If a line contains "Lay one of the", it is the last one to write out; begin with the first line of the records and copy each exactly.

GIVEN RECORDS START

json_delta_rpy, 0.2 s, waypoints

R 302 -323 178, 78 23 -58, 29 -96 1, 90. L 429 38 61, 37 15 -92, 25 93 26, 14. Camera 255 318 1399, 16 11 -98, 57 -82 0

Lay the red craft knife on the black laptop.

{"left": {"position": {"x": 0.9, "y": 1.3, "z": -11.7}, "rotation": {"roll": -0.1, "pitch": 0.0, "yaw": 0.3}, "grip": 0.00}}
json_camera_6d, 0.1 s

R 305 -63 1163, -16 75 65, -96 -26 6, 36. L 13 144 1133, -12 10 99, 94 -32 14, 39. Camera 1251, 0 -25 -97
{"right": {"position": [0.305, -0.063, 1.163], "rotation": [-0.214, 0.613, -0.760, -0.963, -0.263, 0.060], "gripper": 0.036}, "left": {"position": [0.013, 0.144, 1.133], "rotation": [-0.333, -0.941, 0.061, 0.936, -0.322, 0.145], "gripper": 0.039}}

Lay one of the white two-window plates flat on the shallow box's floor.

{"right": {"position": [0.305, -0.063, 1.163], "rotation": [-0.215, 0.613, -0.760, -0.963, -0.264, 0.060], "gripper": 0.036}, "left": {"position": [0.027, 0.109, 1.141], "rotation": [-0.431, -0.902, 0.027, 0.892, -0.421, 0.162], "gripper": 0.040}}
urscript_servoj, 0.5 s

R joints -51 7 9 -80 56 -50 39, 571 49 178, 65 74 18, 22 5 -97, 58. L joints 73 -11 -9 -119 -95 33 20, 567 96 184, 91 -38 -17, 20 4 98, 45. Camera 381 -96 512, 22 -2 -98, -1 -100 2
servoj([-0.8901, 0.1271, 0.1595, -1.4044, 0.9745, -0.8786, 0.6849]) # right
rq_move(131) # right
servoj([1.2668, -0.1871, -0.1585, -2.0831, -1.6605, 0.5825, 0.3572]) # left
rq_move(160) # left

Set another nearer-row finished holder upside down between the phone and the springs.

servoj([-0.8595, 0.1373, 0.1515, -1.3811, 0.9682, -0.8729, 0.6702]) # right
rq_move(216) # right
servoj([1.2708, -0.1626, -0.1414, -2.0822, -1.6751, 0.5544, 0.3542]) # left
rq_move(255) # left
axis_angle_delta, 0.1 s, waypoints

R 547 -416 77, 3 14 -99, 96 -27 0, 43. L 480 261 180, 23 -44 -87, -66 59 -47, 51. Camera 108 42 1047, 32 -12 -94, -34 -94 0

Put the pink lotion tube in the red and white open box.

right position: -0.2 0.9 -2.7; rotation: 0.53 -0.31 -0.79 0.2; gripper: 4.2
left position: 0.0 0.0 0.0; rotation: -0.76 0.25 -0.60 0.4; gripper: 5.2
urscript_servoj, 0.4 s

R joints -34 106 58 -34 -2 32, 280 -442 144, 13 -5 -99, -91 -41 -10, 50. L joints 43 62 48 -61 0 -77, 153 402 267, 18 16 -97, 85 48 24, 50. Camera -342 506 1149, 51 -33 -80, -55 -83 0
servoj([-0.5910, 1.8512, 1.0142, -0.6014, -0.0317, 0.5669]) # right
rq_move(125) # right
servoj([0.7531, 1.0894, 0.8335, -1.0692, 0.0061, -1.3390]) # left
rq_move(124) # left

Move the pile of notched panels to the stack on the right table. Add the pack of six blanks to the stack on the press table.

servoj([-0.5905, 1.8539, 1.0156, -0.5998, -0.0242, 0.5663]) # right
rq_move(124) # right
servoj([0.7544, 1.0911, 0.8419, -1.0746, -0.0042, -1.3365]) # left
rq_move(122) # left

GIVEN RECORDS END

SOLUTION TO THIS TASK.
json_delta_rpy, 0.2 s, waypoints

R 302 -323 178, 78 23 -58, 29 -96 1, 90. L 429 38 61, 37 15 -92, 25 93 26, 14. Camera 255 318 1399, 16 11 -98, 57 -82 0

Lay the red craft knife on the black laptop.

{"left": {"position": {"x": 0.9, "y": 1.3, "z": -11.7}, "rotation": {"roll": -0.1, "pitch": 0.0, "yaw": 0.3}, "grip": 0.00}}
json_camera_6d, 0.1 s

R 305 -63 1163, -16 75 65, -96 -26 6, 36. L 13 144 1133, -12 10 99, 94 -32 14, 39. Camera 1251, 0 -25 -97
{"right": {"position": [0.305, -0.063, 1.163], "rotation": [-0.214, 0.613, -0.760, -0.963, -0.263, 0.060], "gripper": 0.036}, "left": {"position": [0.013, 0.144, 1.133], "rotation": [-0.333, -0.941, 0.061, 0.936, -0.322, 0.145], "gripper": 0.039}}

Lay one of the white two-window plates flat on the shallow box's floor.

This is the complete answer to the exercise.